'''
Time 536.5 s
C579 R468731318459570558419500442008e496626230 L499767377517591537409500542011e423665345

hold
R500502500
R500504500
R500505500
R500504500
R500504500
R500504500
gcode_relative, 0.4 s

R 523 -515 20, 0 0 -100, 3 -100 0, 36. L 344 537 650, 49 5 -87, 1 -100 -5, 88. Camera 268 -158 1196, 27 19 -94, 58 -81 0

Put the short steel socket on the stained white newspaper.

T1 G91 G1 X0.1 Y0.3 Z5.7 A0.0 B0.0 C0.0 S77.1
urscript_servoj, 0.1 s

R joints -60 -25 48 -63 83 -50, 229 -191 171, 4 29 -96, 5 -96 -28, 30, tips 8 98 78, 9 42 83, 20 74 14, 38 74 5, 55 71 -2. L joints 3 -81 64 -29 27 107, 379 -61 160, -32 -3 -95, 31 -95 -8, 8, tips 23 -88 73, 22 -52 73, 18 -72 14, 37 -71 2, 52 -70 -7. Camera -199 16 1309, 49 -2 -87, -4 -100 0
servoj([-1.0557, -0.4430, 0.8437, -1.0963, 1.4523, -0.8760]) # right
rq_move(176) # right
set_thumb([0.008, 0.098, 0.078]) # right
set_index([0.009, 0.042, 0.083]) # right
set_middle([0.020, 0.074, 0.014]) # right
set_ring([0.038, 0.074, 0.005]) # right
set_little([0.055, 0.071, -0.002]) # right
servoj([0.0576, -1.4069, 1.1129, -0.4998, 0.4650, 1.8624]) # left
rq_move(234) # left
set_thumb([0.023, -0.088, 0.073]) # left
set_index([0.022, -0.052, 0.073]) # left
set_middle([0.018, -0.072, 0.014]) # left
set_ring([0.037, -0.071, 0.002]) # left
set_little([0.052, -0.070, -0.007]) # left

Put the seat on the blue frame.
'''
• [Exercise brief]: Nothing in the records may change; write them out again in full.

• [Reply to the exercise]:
Time 536.5 s
C579 R468731318459570558419500442008e496626230 L499767377517591537409500542011e423665345

hold
R500502500
R500504500
R500505500
R500504500
R500504500
R500504500
gcode_relative, 0.4 s

R 523 -515 20, 0 0 -100, 3 -100 0, 36. L 344 537 650, 49 5 -87, 1 -100 -5, 88. Camera 268 -158 1196, 27 19 -94, 58 -81 0

Put the short steel socket on the stained white newspaper.

T1 G91 G1 X0.1 Y0.3 Z5.7 A0.0 B0.0 C0.0 S77.1
urscript_servoj, 0.1 s

R joints -60 -25 48 -63 83 -50, 229 -191 171, 4 29 -96, 5 -96 -28, 30, tips 8 98 78, 9 42 83, 20 74 14, 38 74 5, 55 71 -2. L joints 3 -81 64 -29 27 107, 379 -61 160, -32 -3 -95, 31 -95 -8, 8, tips 23 -88 73, 22 -52 73, 18 -72 14, 37 -71 2, 52 -70 -7. Camera -199 16 1309, 49 -2 -87, -4 -100 0
servoj([-1.0557, -0.4430, 0.8437, -1.0963, 1.4523, -0.8760]) # right
rq_move(176) # right
set_thumb([0.008, 0.098, 0.078]) # right
set_index([0.009, 0.042, 0.083]) # right
set_middle([0.020, 0.074, 0.014]) # right
set_ring([0.038, 0.074, 0.005]) # right
set_little([0.055, 0.071, -0.002]) # right
servoj([0.0576, -1.4069, 1.1129, -0.4998, 0.4650, 1.8624]) # left
rq_move(234) # left
set_thumb([0.023, -0.088, 0.073]) # left
set_index([0.022, -0.052, 0.073]) # left
set_middle([0.018, -0.072, 0.014]) # left
set_ring([0.037, -0.071, 0.002]) # left
set_little([0.052, -0.070, -0.007]) # left

Put the seat on the blue frame.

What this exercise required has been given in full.